A recent study has revealed erectile dysfunction can be linked to gum disease.

The research1, carried out on 70 male subjects, showed a correlation between gum disease and the ability to achieve an erection. The data indicates that as the severity of erectile dysfunction increased, so did the prevalence of chronic periodontitis (gum disease). Overall, more than four out of five men (81.8 per cent) with severe erectile dysfunction had gum disease. In comparison, in cases of mild erectile dysfunction, the incidence of gum disease was less than two in five men.

According to the National Institutes of Health2, erectile dysfunction is defined as the inability to attain and or maintain an erection sufficient for satisfactory sexual performance. It is a condition that affects one in 10 men worldwide, and is more commonly experienced after the age of 403.

Chief Executive of the British Dental Health Foundation, Dr Nigel Carter, believes the stigma attached to the subject could be forcing men up and down the country to turn a blind eye on their oral health.

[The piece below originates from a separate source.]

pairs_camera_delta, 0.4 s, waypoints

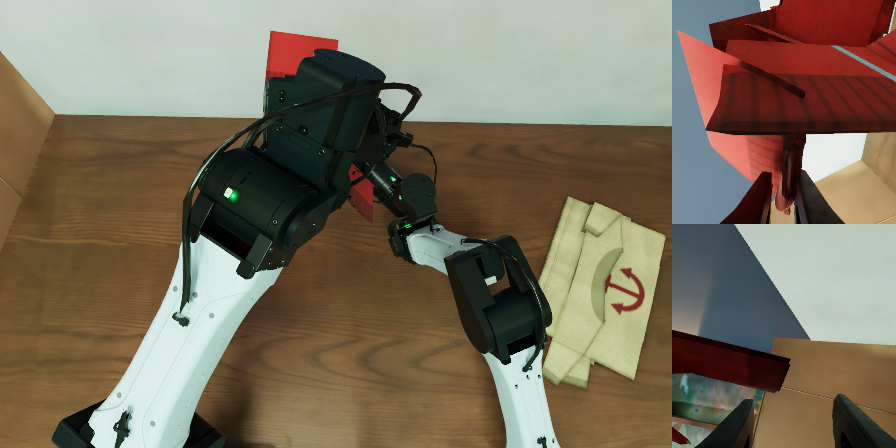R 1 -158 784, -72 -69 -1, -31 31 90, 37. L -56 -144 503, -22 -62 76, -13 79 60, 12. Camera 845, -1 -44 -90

Dr Carter said: "To associate gum disease, the major preventable cause of tooth loss in adults, with such a taboo subject amongst males is not something that should be taken lightly. If, in theory, four out of five men who suffer from erectile dysfunction have poor oral health, the effect it could have on their general health poses a serious health risk to those individuals affected.

"It is a well-known fact that gum disease has been linked to many conditions in the past that can have a detrimental effect on your general health such as heart disease and diabetes. When people have gum disease, bacteria from the mouth can get into their bloodstream, so it should therefore come as no surprise that this piece of research has linked vascular erectile dysfunction, another cardiac-related condition, with gum disease.

"The best way to combat oral health problems is to think prevention and develop a good routine to keep your teeth and gums healthy at home. By brushing for two minutes twice a day using a fluoride toothpaste, by reducing the frequency of how often you have sugary foods and drinks and by visiting your dentist regularly, as often as they recommend and by interdental brushing, you stand a far greater chance of having good oral health."

For men who experience erectile dysfunction and resulting anxiety, loss of self-esteem, lack of self-confidence, tension and difficulty in the relationship with their partner, the message is simple. Dr Carter said: "As the findings of this study suggests, looking after your gums and oral health in general can reduce this risk and in turn offer better quality of life."


1. Pradeep, A R., Sharma Anuj., and Arjun Raju P. (2011). Association Between Chronic Periodontitis and Vasculogenic Erectile Dysfunction, Journal of Periodontology, 0:0, 1-7.

2. National Institutes of Health Consensus Development Panel on Impotence. Impotence. JAMA 1993; 270: 83-90.

3. Krane RJ, Goldstein I, Saenz de Tejada I. Impotence. N Engl J Med 1989; 321: 1648-59.